From mboxrd@z Thu Jan  1 00:00:00 1970
From: Jim Quinlan <jim2101024@gmail.com>
Subject: [RFC] LCCF: The case for "software" clocks
Date: Wed, 28 May 2014 15:38:02 -0400
Message-ID: <CANCKTBvUaAeJv1vxyFmQZf9viL329Dfx-DJeJ3b8SA7kMaj1Wg@mail.gmail.com>
Mime-Version: 1.0
Content-Type: text/plain; charset=UTF-8
Return-path: <linux-pm-owner@vger.kernel.org>
Received: from mail-ob0-f176.google.com ([209.85.214.176]:56977 "EHLO
	mail-ob0-f176.google.com" rhost-flags-OK-OK-OK-OK) by vger.kernel.org
	with ESMTP id S1751386AbaE1TiE (ORCPT
	<rfc822;linux-pm@vger.kernel.org>); Wed, 28 May 2014 15:38:04 -0400
Received: by mail-ob0-f176.google.com with SMTP id wo20so11276130obc.35
        for <linux-pm@vger.kernel.org>; Wed, 28 May 2014 12:38:03 -0700 (PDT)
Sender: linux-pm-owner@vger.kernel.org
List-Id: linux-pm@vger.kernel.org
To: linux-pm@vger.kernel.org
Cc: mturquette@linaro.org, f.fainelli@gmail.com

This is my second post on the idea of LCCF software clocks.  It has more
details, an example, and includes reasons why current Linux solutions
don't fit the bill.  I also attempt to answer questions raised by a personal
correspondence with Mike Turquette (thanks Mike!).

Some chips, such as OMAP543x, have hardware that is cleverly partitioned
into clock and power domains designed specifically for modular clock
gating.  I would imagine that such chips are targeted for mobile devices
where power savings is paramount.  Unfortunately, the SOCs I work on
(Broadcom Settop chips) are not destined for mobile devices and do not
have a modular PM architecture, as this would require an investment in
HW design that is not currently available.  What we are delivered today
from the HW folks is a rather large clock dependency tree.  Although
our chips are not for the mobile market, we would still like to
save some power through clock gating.

In most examples of .dtsi files I have perused, a device is associated with
typically one clock, maybe two.  In the SoC I'm working on, some devices
need to turn off multiple clocks for PM, as many as 15.   The driver gets
the clocks from the device tree, and when the driver wants to turn off
clocks to the device, it loops through all 15 clocks.

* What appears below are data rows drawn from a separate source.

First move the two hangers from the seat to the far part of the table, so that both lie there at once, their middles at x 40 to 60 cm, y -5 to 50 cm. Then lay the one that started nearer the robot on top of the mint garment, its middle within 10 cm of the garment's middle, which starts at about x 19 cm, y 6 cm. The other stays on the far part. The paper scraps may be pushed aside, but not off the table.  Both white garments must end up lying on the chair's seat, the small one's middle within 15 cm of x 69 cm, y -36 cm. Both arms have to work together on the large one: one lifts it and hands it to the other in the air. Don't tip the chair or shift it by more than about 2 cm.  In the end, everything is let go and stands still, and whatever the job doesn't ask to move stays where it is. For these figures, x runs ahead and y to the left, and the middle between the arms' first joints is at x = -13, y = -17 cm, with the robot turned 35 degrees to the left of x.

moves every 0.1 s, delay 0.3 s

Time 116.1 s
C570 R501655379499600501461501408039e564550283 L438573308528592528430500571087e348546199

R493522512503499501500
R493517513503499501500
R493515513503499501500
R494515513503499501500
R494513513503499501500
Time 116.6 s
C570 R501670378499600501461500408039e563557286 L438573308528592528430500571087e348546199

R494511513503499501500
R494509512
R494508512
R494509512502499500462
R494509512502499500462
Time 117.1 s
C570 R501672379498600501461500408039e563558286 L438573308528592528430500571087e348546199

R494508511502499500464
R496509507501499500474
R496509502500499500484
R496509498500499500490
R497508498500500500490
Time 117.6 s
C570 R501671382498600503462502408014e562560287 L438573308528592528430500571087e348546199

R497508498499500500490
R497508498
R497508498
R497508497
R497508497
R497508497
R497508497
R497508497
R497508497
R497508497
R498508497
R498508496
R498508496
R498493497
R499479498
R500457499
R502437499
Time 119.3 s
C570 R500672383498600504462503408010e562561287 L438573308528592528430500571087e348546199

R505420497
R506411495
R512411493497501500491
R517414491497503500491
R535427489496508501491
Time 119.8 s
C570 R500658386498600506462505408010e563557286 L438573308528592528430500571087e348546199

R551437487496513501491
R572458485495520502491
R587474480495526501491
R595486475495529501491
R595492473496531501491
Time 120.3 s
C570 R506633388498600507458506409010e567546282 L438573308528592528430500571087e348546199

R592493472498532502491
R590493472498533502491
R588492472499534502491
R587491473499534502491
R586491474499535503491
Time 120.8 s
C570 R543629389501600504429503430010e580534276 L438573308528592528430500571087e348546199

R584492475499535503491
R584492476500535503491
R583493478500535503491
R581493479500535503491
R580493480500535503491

I'm wondering if is possible to abstract a group of many clocks into one
"software clock". Invoking clk_disable() on said software clock would
effect the iteration of clk_disable() on all 15 of the parent clocks
it governs.  Enabling would effect clk_enable() on all 15.  This would
make the driver writer's life a little simpler and the code much cleaner.

I've looked at the LCCF, and it doesn't really accommodate multiple
active parents as it's somewhat contrary to its design.  By "multiple
active parents", I mean that each of the parent clocks are at the same
time enabled -- this is not a MUX -- and the child software clock of
those parents controls whether they are all enabled in unison or
disabled in unison.

Now you may think that runtime PM could be the abstraction that I am looking
for.  It would certainly serve as an abstraction, but it would just
move the mess from the driver to the runtime PM functions.  I would
like to remove the mess itself.

Allow me to give more details.  I cannot post a pointer to a datasheet,
as that is currently quasi-confidential.  Some of the drivers for
these chips are upstream, but they currently don't yet employ clock
gating or do so in a minimal fashion which we are refactoring anyway.

For an example, in one of our SOCs, turning off the genet0 device
involves 23 clocks.  Actually, the driver need only worry about 15,
since 15 of the 23 are "bottom" clocks and the other eight are
parents which will be implicitly affected.  The 15 have names like this:

genet0_alwayson_ck
genet0_sys_fast_ck
genet0_sys_pm_ck
genet0_sys_slow_ck
genet_54_ck
genet_scb_ck
genet0_gisb_ck_genet0
genet0_gmii_ck_genet0
genet0_hfb_ck_genet0
genet0_l2intr_ck_genet0
genet0_scb_ck_genet0
genet0_umac_sys_rx_ck_genet0
genet0_umac_sys_tx_ck_genet0
genet1_ck_250_ck_genet1
net_pll_pst_div_hld_ch1

Each of the above is registered in the DT as a gated clock and of
course has a register and bit associated with its enabling.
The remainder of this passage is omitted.